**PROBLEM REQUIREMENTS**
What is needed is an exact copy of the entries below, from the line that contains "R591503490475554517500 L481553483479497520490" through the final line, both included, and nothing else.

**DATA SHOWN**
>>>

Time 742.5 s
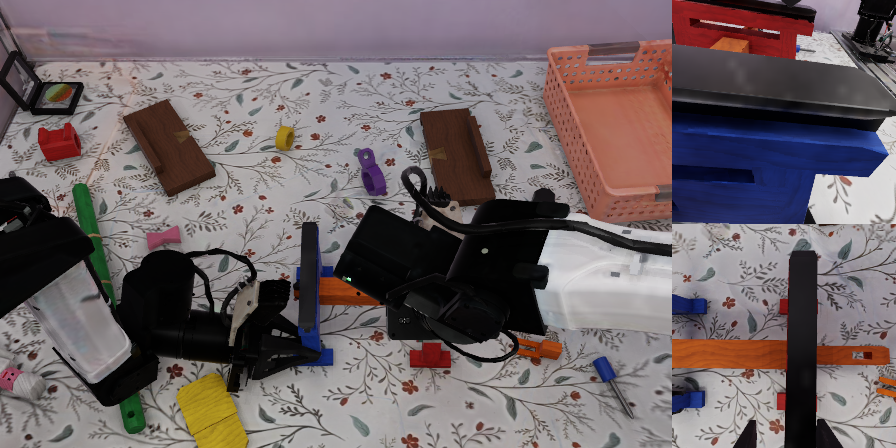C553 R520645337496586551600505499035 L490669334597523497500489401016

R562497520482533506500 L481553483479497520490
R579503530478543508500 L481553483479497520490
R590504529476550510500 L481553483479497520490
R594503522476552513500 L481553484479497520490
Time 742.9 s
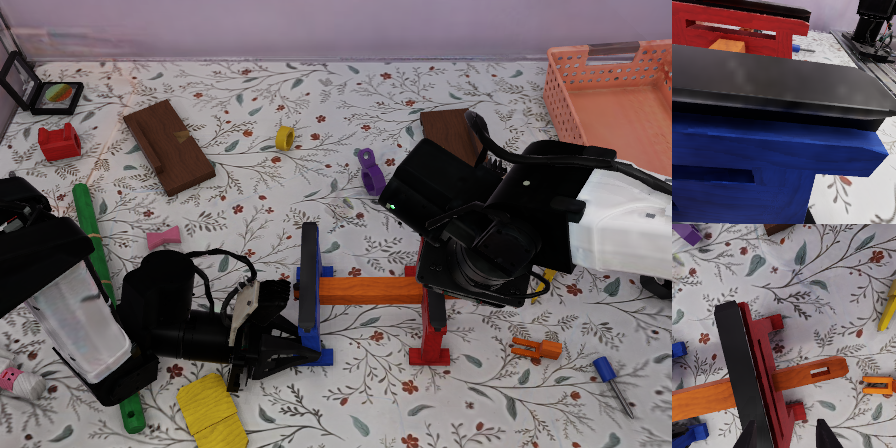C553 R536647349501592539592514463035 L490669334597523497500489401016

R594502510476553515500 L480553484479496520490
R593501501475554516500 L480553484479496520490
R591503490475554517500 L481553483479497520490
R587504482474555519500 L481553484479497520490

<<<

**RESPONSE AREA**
R591503490475554517500 L481553483479497520490
R587504482474555519500 L481553484479497520490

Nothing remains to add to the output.